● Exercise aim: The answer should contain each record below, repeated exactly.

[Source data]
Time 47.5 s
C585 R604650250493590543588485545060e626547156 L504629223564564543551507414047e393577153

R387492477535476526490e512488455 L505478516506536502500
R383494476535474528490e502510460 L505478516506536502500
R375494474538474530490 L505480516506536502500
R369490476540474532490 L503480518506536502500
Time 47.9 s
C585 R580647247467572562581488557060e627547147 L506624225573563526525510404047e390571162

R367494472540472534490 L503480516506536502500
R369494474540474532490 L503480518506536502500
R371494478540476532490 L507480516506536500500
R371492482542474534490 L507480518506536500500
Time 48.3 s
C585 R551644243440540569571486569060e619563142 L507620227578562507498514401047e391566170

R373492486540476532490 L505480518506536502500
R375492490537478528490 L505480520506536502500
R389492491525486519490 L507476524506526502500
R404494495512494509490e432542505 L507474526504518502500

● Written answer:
Time 47.5 s
C585 R604650250493590543588485545060e626547156 L504629223564564543551507414047e393577153

R387492477535476526490e512488455 L505478516506536502500
R383494476535474528490e502510460 L505478516506536502500
R375494474538474530490 L505480516506536502500
R369490476540474532490 L503480518506536502500
Time 47.9 s
C585 R580647247467572562581488557060e627547147 L506624225573563526525510404047e390571162

R367494472540472534490 L503480516506536502500
R369494474540474532490 L503480518506536502500
R371494478540476532490 L507480516506536500500
R371492482542474534490 L507480518506536500500
Time 48.3 s
C585 R551644243440540569571486569060e619563142 L507620227578562507498514401047e391566170

R373492486540476532490 L505480518506536502500
R375492490537478528490 L505480520506536502500
R389492491525486519490 L507476524506526502500
R404494495512494509490e432542505 L507474526504518502500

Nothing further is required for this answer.